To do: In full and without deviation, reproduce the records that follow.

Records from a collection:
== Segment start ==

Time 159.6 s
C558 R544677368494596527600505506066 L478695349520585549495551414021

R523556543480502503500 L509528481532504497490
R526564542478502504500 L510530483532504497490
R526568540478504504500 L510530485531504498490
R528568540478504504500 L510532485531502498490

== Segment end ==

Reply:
Time 159.6 s
C558 R544677368494596527600505506066 L478695349520585549495551414021

R523556543480502503500 L509528481532504497490
R526564542478502504500 L510530483532504497490
R526568540478504504500 L510530485531504498490
R528568540478504504500 L510532485531502498490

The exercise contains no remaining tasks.